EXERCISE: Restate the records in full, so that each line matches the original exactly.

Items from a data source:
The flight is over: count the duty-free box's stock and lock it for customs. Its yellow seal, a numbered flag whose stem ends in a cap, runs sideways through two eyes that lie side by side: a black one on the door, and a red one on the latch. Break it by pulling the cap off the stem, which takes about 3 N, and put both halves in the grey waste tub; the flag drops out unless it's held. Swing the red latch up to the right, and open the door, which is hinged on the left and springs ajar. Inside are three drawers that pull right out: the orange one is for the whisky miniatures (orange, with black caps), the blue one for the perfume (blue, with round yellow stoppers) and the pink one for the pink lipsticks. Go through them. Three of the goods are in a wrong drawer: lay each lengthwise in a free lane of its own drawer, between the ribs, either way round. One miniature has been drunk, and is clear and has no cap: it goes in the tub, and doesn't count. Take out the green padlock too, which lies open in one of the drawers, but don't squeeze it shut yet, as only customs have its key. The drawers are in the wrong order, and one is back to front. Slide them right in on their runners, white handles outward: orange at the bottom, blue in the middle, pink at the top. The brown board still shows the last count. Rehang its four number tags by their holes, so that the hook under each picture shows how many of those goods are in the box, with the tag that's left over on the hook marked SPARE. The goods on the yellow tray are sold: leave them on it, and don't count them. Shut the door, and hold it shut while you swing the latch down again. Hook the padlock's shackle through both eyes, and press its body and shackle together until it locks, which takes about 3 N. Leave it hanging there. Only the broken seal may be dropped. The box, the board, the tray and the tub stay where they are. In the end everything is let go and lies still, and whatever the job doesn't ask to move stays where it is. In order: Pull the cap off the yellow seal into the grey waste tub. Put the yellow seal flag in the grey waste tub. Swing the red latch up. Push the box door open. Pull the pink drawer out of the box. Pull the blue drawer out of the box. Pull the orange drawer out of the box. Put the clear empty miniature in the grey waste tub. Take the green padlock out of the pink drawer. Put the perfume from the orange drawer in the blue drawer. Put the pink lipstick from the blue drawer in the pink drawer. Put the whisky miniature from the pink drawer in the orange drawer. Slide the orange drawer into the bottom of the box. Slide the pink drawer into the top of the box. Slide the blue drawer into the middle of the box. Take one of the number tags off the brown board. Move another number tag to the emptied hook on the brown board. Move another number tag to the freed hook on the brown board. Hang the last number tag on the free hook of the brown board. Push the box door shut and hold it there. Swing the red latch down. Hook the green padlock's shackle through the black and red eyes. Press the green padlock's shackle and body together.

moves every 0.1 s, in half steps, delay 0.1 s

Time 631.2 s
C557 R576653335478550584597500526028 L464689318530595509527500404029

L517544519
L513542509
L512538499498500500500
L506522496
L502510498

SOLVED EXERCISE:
The flight is over: count the duty-free box's stock and lock it for customs. Its yellow seal, a numbered flag whose stem ends in a cap, runs sideways through two eyes that lie side by side: a black one on the door, and a red one on the latch. Break it by pulling the cap off the stem, which takes about 3 N, and put both halves in the grey waste tub; the flag drops out unless it's held. Swing the red latch up to the right, and open the door, which is hinged on the left and springs ajar. Inside are three drawers that pull right out: the orange one is for the whisky miniatures (orange, with black caps), the blue one for the perfume (blue, with round yellow stoppers) and the pink one for the pink lipsticks. Go through them. Three of the goods are in a wrong drawer: lay each lengthwise in a free lane of its own drawer, between the ribs, either way round. One miniature has been drunk, and is clear and has no cap: it goes in the tub, and doesn't count. Take out the green padlock too, which lies open in one of the drawers, but don't squeeze it shut yet, as only customs have its key. The drawers are in the wrong order, and one is back to front. Slide them right in on their runners, white handles outward: orange at the bottom, blue in the middle, pink at the top. The brown board still shows the last count. Rehang its four number tags by their holes, so that the hook under each picture shows how many of those goods are in the box, with the tag that's left over on the hook marked SPARE. The goods on the yellow tray are sold: leave them on it, and don't count them. Shut the door, and hold it shut while you swing the latch down again. Hook the padlock's shackle through both eyes, and press its body and shackle together until it locks, which takes about 3 N. Leave it hanging there. Only the broken seal may be dropped. The box, the board, the tray and the tub stay where they are. In the end everything is let go and lies still, and whatever the job doesn't ask to move stays where it is. In order: Pull the cap off the yellow seal into the grey waste tub. Put the yellow seal flag in the grey waste tub. Swing the red latch up. Push the box door open. Pull the pink drawer out of the box. Pull the blue drawer out of the box. Pull the orange drawer out of the box. Put the clear empty miniature in the grey waste tub. Take the green padlock out of the pink drawer. Put the perfume from the orange drawer in the blue drawer. Put the pink lipstick from the blue drawer in the pink drawer. Put the whisky miniature from the pink drawer in the orange drawer. Slide the orange drawer into the bottom of the box. Slide the pink drawer into the top of the box. Slide the blue drawer into the middle of the box. Take one of the number tags off the brown board. Move another number tag to the emptied hook on the brown board. Move another number tag to the freed hook on the brown board. Hang the last number tag on the free hook of the brown board. Push the box door shut and hold it there. Swing the red latch down. Hook the green padlock's shackle through the black and red eyes. Press the green padlock's shackle and body together.

moves every 0.1 s, in half steps, delay 0.1 s

Time 631.2 s
C557 R576653335478550584597500526028 L464689318530595509527500404029

L517544519
L513542509
L512538499498500500500
L506522496
L502510498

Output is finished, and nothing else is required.